Sawyer and I snort at the same time; he looks over at me, smirking, and holds up his Slurpee like a toast in my direction. “I’m good,” he says, eyes on my face.
“Really.” Shelby’s eyebrows hitch as she reaches for the tomato juice. “What are you, off the sauce?”
“As it were.”
“A bartender who doesn’t drink anymore? How romantic.”
“Yeah, well.” Sawyer nods and slides onto a barstool. “I’m a romantic kind of guy.”

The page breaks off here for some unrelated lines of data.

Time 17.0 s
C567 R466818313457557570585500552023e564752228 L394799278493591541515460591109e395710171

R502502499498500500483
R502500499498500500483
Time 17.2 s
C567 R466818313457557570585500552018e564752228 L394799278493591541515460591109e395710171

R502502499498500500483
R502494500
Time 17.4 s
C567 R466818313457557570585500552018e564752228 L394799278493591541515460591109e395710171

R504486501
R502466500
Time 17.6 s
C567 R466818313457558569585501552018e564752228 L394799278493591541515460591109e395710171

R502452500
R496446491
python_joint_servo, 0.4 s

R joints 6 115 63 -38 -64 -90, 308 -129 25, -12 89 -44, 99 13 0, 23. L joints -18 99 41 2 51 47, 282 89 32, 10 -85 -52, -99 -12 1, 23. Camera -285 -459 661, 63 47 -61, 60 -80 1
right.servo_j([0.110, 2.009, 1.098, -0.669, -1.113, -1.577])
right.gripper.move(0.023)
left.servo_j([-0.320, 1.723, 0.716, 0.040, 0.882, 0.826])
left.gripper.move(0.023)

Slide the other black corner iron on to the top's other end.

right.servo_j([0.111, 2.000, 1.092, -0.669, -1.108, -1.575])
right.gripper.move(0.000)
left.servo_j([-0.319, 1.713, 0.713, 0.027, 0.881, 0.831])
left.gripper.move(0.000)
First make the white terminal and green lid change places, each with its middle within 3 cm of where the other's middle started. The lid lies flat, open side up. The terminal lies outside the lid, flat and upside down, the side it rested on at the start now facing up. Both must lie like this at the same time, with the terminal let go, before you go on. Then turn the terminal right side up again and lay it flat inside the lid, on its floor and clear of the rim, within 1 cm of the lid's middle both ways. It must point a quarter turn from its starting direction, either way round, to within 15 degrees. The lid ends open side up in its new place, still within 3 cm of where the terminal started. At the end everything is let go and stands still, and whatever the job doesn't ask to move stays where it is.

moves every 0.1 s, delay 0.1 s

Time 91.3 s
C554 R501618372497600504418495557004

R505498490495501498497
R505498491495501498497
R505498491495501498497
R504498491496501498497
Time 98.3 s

Oh, come on. Cade looks like he’s about to projectile vomit all over the restaurant and, frankly, I don’t blame him. I’m feeling a little queasy myself. I get up and head back to the office to punch my time card, then set about completing as many menial tasks as I can find: folding napkins and stacking glassware, refilling ketchup bottles, which grosses me out to no end. I keep my hands busy. I work. We’re slammed for brunch every Sunday, the wait skyrocketing to an hour or more, and once Shelby opens the doors it’s bread and smiles until midafternoon. When I finally have a minute to glance over at the bar, Sawyer’s disappeared into the teeming crush of bodies, like maybe he was never there at all.
10
Before
“Who with?” was the first thing my father wanted to know when I told him I was going out for a bit after work—a fair enough question, seeing as how I’d spent the last eight months hanging out with no one so much as the pizza delivery guy from Papa Gino’s. He’d been chatting with the drummer in the band and he smelled like coffee and cologne, familiar; it was a smell I thought I’d miss when I left home.
“Allie,” I blurted, not knowing I was going to lie until I did it. “With Allie.”
I don’t know why I didn’t tell him. There was no reason to think he’d say I couldn’t go: Sawyer was his godson, after all, heir to his musical talent in practice if not by blood. Still, he’d have wanted to know the wheres and whys and the what are you doings, and a thousand other things I could only begin to guess. For now it just seemed neater not to say.
“Allie,” he said slowly, slipping one bearlike arm around my shoulders. “There’s a name I haven’t heard in a while.”